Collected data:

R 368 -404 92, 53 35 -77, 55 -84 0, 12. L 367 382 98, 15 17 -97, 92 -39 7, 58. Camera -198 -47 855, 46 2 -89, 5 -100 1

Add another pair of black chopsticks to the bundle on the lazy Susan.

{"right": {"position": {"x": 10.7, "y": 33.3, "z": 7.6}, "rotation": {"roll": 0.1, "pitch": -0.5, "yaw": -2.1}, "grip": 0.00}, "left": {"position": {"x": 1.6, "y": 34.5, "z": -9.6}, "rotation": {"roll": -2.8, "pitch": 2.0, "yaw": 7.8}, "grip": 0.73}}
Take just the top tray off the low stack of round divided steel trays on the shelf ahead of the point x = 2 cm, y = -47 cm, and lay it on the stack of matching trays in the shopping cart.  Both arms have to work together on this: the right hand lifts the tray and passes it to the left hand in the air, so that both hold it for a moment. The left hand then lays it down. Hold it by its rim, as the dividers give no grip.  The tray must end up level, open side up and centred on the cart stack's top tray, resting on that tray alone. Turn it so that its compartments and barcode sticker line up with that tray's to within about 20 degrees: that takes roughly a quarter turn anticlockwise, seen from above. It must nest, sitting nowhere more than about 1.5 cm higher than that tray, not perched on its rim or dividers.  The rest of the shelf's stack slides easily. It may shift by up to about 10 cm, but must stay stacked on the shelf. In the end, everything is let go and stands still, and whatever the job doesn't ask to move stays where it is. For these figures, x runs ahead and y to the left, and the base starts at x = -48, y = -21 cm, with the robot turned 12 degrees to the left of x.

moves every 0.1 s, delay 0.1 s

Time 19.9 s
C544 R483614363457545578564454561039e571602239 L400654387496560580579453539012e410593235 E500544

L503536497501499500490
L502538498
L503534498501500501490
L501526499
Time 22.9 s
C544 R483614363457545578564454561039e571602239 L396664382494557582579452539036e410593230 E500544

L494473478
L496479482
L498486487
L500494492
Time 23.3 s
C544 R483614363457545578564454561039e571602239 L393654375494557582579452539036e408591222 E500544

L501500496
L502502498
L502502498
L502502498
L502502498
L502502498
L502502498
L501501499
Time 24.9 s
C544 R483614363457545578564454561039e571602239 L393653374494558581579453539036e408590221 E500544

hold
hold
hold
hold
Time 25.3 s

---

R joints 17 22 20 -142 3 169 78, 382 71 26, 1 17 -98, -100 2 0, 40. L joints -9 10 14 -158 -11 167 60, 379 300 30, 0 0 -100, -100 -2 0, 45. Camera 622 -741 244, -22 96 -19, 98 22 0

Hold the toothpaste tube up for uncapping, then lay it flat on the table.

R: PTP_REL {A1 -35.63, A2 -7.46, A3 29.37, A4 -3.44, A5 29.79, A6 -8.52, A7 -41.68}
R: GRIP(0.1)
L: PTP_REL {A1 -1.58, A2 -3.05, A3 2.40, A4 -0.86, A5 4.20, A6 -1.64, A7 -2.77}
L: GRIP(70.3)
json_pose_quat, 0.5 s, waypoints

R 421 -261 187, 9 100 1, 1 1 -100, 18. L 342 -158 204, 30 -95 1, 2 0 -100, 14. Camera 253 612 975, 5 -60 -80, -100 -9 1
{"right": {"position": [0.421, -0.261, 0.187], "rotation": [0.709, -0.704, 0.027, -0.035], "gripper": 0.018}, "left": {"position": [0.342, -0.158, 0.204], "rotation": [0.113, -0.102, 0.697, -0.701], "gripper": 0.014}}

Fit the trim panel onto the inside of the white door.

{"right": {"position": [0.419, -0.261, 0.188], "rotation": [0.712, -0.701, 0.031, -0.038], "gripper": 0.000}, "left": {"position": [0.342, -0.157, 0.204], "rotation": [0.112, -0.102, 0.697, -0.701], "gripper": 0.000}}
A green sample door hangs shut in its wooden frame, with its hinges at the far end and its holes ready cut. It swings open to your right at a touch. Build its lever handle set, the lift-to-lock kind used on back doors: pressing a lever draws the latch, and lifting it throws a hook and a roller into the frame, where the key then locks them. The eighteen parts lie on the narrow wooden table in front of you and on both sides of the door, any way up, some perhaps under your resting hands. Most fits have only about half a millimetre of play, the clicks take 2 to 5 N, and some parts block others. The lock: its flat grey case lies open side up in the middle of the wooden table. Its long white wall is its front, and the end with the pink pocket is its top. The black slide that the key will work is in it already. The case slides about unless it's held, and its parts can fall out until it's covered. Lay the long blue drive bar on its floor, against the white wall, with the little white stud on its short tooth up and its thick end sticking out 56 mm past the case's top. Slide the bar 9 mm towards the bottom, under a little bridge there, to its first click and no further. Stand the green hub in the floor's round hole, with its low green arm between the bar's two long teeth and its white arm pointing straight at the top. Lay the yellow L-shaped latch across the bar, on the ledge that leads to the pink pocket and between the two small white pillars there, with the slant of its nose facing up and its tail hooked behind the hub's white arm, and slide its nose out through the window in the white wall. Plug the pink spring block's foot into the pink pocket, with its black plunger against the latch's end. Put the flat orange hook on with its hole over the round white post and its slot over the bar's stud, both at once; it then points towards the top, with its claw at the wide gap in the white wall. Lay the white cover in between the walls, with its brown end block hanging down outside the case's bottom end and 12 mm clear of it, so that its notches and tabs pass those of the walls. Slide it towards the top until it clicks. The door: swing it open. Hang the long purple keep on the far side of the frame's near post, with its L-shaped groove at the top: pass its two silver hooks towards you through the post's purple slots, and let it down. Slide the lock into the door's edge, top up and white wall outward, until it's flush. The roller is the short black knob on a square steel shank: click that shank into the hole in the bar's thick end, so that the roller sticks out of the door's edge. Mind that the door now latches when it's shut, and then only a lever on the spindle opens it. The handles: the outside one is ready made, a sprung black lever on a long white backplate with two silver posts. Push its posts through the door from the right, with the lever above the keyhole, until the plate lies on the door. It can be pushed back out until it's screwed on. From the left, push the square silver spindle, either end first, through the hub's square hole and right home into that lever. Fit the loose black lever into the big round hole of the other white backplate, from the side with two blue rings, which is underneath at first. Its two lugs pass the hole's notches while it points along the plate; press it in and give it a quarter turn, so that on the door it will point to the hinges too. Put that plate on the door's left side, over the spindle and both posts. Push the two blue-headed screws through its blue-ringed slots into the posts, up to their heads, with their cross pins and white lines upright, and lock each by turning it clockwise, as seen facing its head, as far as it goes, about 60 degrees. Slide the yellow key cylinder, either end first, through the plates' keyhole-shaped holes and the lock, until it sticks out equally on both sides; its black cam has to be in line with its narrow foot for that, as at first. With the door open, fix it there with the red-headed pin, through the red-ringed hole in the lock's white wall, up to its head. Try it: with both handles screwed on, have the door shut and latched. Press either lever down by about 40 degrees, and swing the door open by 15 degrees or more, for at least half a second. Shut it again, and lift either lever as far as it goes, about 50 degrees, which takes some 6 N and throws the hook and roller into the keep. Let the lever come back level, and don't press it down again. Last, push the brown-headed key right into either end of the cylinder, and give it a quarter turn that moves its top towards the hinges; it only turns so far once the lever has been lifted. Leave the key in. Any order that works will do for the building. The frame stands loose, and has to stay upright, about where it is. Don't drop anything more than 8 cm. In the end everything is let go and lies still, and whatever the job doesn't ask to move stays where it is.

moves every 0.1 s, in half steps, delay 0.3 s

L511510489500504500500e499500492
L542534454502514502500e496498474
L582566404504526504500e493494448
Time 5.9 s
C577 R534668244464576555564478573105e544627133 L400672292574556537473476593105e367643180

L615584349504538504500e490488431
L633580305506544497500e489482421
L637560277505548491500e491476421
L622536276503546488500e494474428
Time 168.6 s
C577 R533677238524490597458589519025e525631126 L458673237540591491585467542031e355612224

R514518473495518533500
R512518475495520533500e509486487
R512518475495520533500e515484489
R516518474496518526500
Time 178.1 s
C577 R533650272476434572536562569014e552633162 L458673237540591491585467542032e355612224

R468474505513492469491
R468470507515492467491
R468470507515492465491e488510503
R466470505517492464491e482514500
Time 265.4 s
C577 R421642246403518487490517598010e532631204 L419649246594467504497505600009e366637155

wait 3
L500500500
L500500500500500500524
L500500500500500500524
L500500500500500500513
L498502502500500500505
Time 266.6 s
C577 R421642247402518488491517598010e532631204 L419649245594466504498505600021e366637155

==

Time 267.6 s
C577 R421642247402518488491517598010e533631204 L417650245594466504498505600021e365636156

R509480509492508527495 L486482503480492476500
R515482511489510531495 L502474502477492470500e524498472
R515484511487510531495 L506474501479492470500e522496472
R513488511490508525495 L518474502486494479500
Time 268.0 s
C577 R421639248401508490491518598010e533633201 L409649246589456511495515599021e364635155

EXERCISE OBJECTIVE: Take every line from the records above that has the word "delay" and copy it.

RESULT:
moves every 0.1 s, delay 0.1 s
moves every 0.1 s, in half steps, delay 0.3 s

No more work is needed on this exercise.